総額表示が義務付けられる背景には、「税抜価格表示」だと消費者が実際に支払う金額が不明瞭であったり、
税抜と税込表示が混在することで価格の比較がしづらい、といった状況を解消する目的があります。
消費者が価格を見ただけで、いくら支払えばよいのかがひと目でわかるよう利便性を高めるものになります。
それでは具体的にはどのようなものが対象となるか見ていきましょう。
2:総額表示の対象になるものとならないもの
消費者に対して、商品の販売、役務の提供などを行う場合、いわゆる小売段階の価格表示において総額表示が義務付けられています。

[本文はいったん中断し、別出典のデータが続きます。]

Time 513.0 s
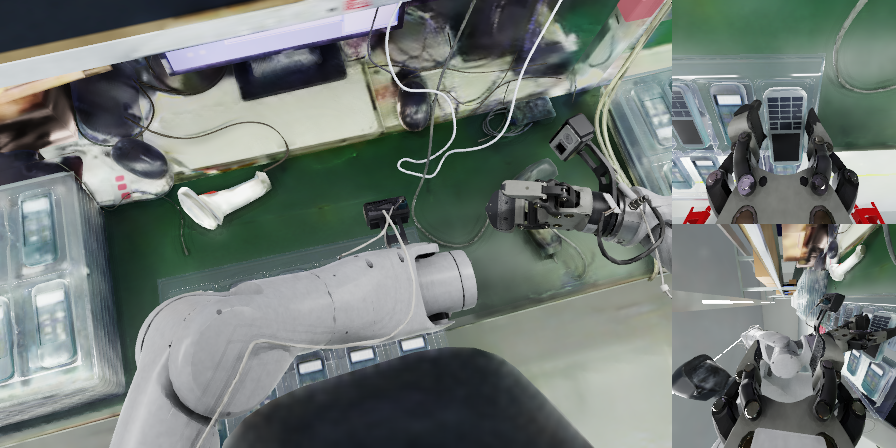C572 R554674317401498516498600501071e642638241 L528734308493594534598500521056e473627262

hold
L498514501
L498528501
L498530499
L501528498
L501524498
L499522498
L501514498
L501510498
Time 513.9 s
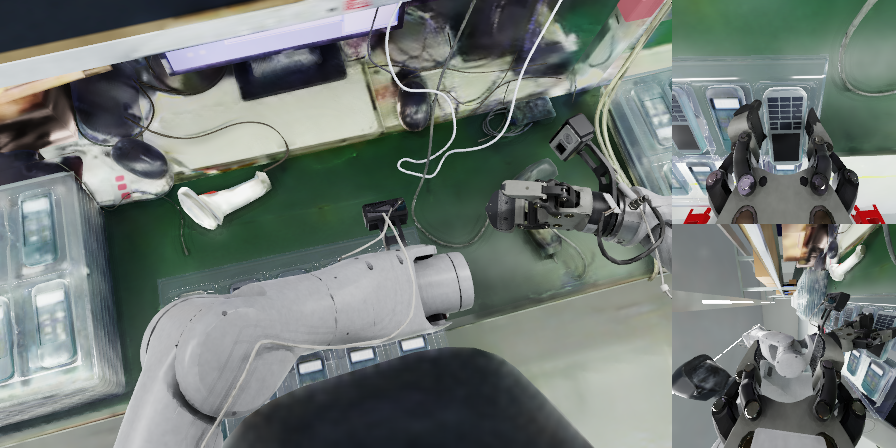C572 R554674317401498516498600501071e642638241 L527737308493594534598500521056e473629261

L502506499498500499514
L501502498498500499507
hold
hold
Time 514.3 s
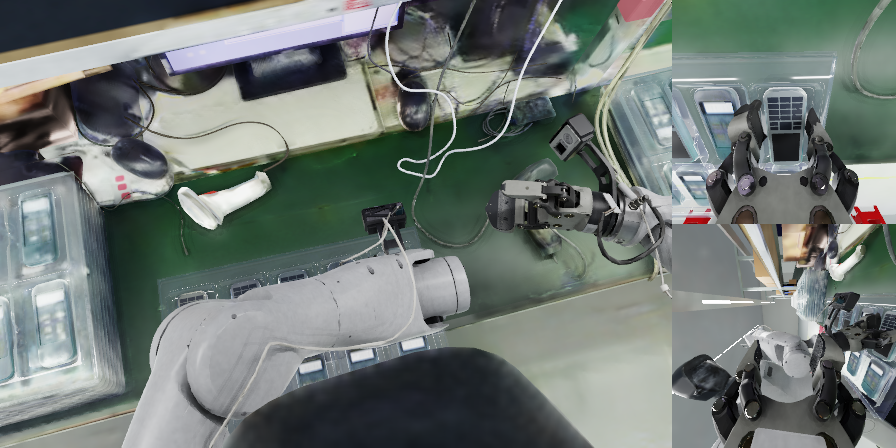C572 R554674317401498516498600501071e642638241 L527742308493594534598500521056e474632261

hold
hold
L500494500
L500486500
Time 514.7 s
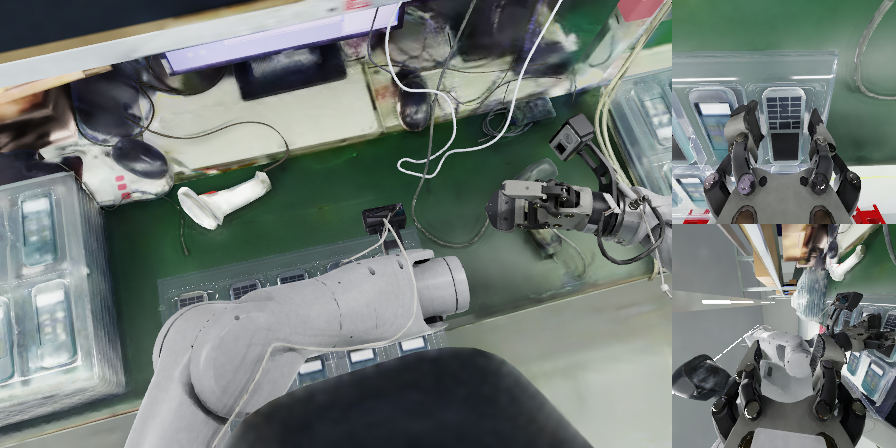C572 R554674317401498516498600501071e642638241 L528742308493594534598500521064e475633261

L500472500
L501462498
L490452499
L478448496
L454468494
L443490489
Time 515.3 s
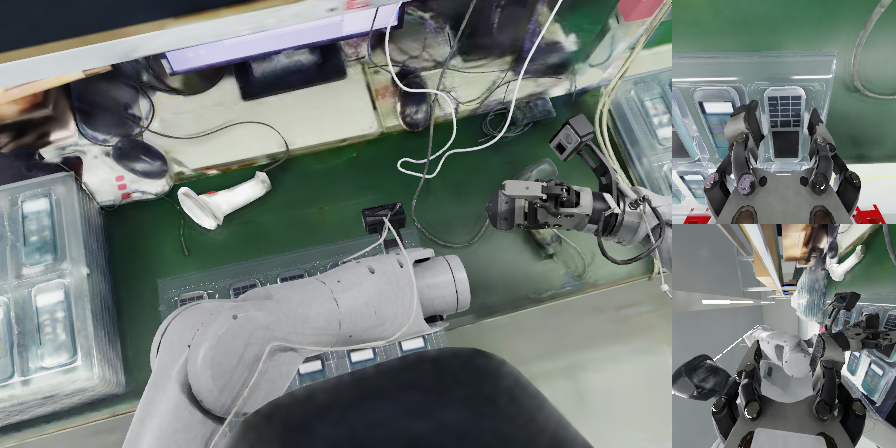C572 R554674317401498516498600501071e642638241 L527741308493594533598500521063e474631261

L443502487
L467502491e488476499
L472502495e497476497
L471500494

そのため、事業者間での取引は、総額表示義務の対象とはなりません。
具体的には以下のようなものになります。
■対象となる商品やサービス
・商品の値札や商品陳列棚、店頭のチラシ
・商品パッケージなどへの印字
・ポスター
・商品カタログ
・ホームページ
・新聞や雑誌、テレビ、インターネット、ダイレクトメールなどの媒体を利用した広告
など
■対象外となるもの
・見積書
・請求書
・契約書
・事業間取引における商品カタログなど
・店員などによる口頭での口頭提示
※総額表示の目的は、不特定多数の人に「あらかじめ価格を表示する」ことですので、上記のようなものは対象外となります。
3:総額表示の特例とは
総額表示の特例とは、消費税引き上げに伴い総額表示を完全義務化としてしまうと、小売業の消費課税事業者は短期間で価格表示を変更しなければならなくなり、コストや手間がかかるという理由からとられた期間限定の措置となります。
該当する事業者に円滑な移行期間として、令和3年(2021年)3月31日までは総額表示をしなくてもよいという特例が定められました。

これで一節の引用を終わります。